How do I apply for a home improvement loan?

When you want to renovate your home, you may need to take out a loan to cover the costs. You could apply for a home improvement loan, which is a personal loan that you use to cover the costs of your home renovations. There is no difference between applying for this type of home improvement loan and applying for a standard personal loan. It would be best to check and compare the features, fees and details of the loan before applying. 
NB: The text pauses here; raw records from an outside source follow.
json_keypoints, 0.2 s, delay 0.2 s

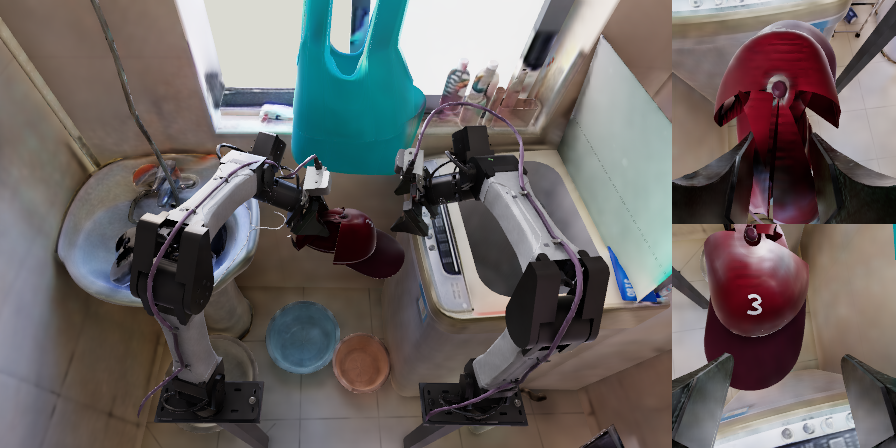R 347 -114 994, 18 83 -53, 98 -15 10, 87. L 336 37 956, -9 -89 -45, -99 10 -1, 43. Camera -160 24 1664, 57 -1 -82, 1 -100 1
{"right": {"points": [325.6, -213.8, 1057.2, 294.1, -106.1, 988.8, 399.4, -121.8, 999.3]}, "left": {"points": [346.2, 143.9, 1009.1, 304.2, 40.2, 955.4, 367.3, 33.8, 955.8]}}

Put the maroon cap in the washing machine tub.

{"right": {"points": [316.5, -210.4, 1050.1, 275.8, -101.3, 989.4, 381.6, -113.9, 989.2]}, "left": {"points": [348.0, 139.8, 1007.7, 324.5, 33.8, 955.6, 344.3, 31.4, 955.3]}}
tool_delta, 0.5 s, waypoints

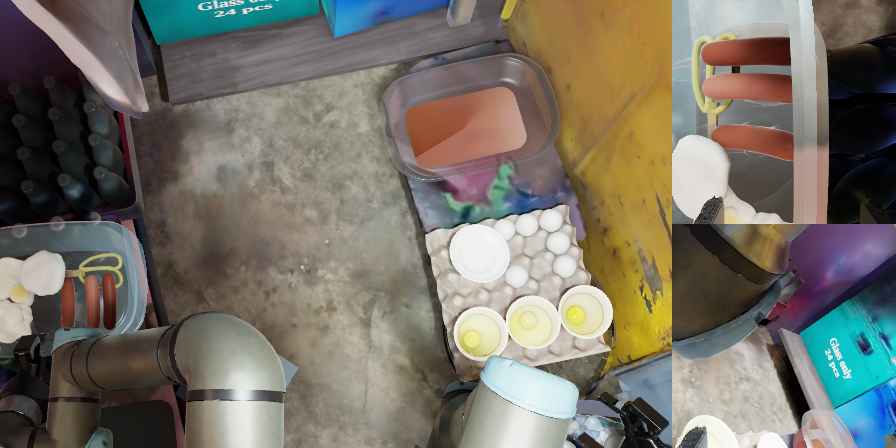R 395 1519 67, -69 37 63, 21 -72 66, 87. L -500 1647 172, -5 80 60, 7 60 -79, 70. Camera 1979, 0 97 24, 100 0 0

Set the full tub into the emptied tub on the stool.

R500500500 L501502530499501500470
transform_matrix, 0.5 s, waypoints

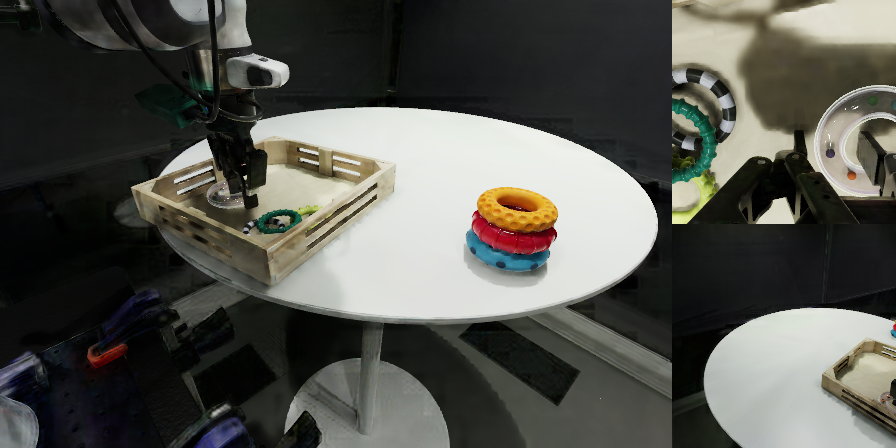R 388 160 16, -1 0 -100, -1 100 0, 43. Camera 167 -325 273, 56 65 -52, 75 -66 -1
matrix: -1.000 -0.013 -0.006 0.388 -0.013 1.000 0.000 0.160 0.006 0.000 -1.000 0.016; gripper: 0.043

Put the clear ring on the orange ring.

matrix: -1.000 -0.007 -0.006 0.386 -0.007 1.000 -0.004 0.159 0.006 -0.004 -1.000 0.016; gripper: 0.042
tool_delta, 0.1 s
Besides taking out a home improvement loan, you could also:

  1. Use the equity in your house: Equity is the difference between your property’s value and the amount you still owe on your home loan. You may be able to access this equity by refinancing your home loan and then using it to finance your home improvement.  Speak with your lender or a mortgage broker about accessing your equity.
  2. Utilise the redraw facility of your home loan: Check whether the existing home loan has a redraw facility. A redraw facility allows you to access additional funds you’ve repaid into your home loan. Some lenders offer this on variable rate home loans but not on fixed. If this option is available to you, contact your lender to discuss how to access it.
  3. Apply for a construction loan: A construction loan is typically used when constructing a new property but can also be used as a home renovation loan. You may find that a construction loan is a suitable option as it enables you to draw funds as your renovation project progresses. You can compare construction home loans online or speak to a mortgage broker about taking out such a loan.
  4. Look into government grants: Check whether there are any government grants offered when you need the funds and whether you qualify. Initiatives like the HomeBuilder Grant were offered by the Federal Government for a limited period until April 2021. They could help fund your renovations either in full or just partially.  

How do you determine which home loan rates/products I’m shown?

When you check your home loan rate, you’ll supply some basic information about your current loan, including the amount owing on your mortgage and your current interest rate.

We’ll compare this information to the home loan options in the RateCity database and show you which home loan products you may be eligible to apply for.


Does the Home Loan Rate Promise apply to discounted interest rate offers, such as honeymoon rates?

No. Temporary discounts to home loan interest rates will expire after a limited time, so they aren’t valid for comparing home loans as part of the Home Loan Rate Promise.

However, if your home loan has been discounted from the lender’s standard rate on a permanent basis, you can check if we can find an even lower rate that could apply to you.

How do I refinance my home loan?

Refinancing your home loan can involve a bit of paperwork but if you are moving on to a lower rate, it can save you thousands of dollars in the long-run. The first step is finding another loan on the market that you think will save you money over time or offer features that your current loan does not have. Once you have selected a couple of loans you are interested in, compare them with your current loan to see if you will save money in the long term on interest rates and fees. Remember to factor in any break fees and set up fees when assessing the cost of switching.

Once you have decided on a new loan it is simply a matter of contacting your existing and future lender to get the new loan set up. Beware that some lenders will revert your loan back to a 25 or 30 year term when you refinance which may mean initial lower repayments but may cost you more in the long run.